Autobalancing Control for MSCMG Based on Sliding-Mode Observer and Adaptive Compensation

This study proposes an autobalancing control method for the magnetically suspended control moment gyro (MSCMG) to achieve clean vibration force and torque properties. The rotor imbalance of the MSCMG generates centrifugal force and moment, which degrade the performance of the MSCMG. Since the voltage-type power amplifiers are used onboard and the dc voltage on the spacecraft is limited, the characteristics of the current loop must be taken into consideration. Moreover, the active magnetic bearing deviates from its equilibrium point when the rotor attempts to rotate around its principle axis of inertia, which leads to errors for the traditional linearized electromagnetic force model.
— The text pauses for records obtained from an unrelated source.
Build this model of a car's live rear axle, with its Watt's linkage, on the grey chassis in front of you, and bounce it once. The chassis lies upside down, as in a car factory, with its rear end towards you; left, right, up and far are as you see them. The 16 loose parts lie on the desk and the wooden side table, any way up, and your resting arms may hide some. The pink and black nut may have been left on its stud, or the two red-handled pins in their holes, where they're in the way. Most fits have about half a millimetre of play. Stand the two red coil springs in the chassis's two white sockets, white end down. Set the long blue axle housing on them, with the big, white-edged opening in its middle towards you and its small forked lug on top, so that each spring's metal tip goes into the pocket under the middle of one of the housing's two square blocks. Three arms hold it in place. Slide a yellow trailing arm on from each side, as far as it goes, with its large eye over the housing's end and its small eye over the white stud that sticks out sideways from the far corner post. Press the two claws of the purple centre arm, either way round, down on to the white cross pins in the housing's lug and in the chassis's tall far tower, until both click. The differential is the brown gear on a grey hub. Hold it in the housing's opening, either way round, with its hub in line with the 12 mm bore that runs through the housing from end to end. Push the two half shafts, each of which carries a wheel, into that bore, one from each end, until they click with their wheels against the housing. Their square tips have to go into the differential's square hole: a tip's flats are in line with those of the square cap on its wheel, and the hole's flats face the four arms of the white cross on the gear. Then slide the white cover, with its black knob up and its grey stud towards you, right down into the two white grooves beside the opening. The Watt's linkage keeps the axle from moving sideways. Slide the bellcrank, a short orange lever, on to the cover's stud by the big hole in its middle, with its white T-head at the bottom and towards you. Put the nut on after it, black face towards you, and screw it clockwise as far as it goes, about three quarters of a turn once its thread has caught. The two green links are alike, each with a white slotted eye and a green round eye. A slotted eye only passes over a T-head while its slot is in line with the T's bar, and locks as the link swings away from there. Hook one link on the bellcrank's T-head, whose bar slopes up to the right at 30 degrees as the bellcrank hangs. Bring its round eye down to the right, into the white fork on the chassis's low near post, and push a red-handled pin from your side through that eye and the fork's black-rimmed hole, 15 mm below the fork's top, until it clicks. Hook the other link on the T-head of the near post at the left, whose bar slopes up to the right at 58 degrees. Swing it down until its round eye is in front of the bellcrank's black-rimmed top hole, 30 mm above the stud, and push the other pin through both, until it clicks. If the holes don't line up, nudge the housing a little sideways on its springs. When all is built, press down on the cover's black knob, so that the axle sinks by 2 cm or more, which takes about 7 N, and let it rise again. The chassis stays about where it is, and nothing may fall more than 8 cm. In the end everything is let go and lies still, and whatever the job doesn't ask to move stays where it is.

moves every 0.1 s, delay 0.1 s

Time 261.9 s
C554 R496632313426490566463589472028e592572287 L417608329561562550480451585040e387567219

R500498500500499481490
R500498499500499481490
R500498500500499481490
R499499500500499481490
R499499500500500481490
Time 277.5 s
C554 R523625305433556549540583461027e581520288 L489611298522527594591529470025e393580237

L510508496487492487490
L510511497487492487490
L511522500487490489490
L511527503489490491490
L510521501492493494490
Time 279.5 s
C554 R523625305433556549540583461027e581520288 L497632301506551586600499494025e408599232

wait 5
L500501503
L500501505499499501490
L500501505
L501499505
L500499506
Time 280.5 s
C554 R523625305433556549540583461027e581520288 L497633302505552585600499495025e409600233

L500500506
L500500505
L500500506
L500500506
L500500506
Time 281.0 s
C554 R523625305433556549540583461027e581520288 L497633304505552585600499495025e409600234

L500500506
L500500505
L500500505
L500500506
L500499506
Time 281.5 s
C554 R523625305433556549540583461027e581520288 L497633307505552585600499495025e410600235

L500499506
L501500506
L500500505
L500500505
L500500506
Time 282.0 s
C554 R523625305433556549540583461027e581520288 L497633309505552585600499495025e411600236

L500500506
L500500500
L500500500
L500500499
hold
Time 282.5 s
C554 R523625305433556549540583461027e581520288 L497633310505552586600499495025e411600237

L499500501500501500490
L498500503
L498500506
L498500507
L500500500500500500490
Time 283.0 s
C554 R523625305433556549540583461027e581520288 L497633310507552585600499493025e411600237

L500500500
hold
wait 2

To reject the influence of magnetic force parameter perturbation, a sliding-mode observer is designed to obtain the rotor imbalance owing to its robustness about the model error. Then, an adaptive compensation algorithm is designed to produce the target coil current to compensate the displacement stiffness force, leading to a clean vibration electromagnetic force output. It can automatically compensate the variations of the power amplifier and the induced electromotive force, and perfect imbalance vibration suppression is achieved for both vibration force and vibration torque. The simulation and experiment results demonstrate the effectiveness and superiority of the proposed method.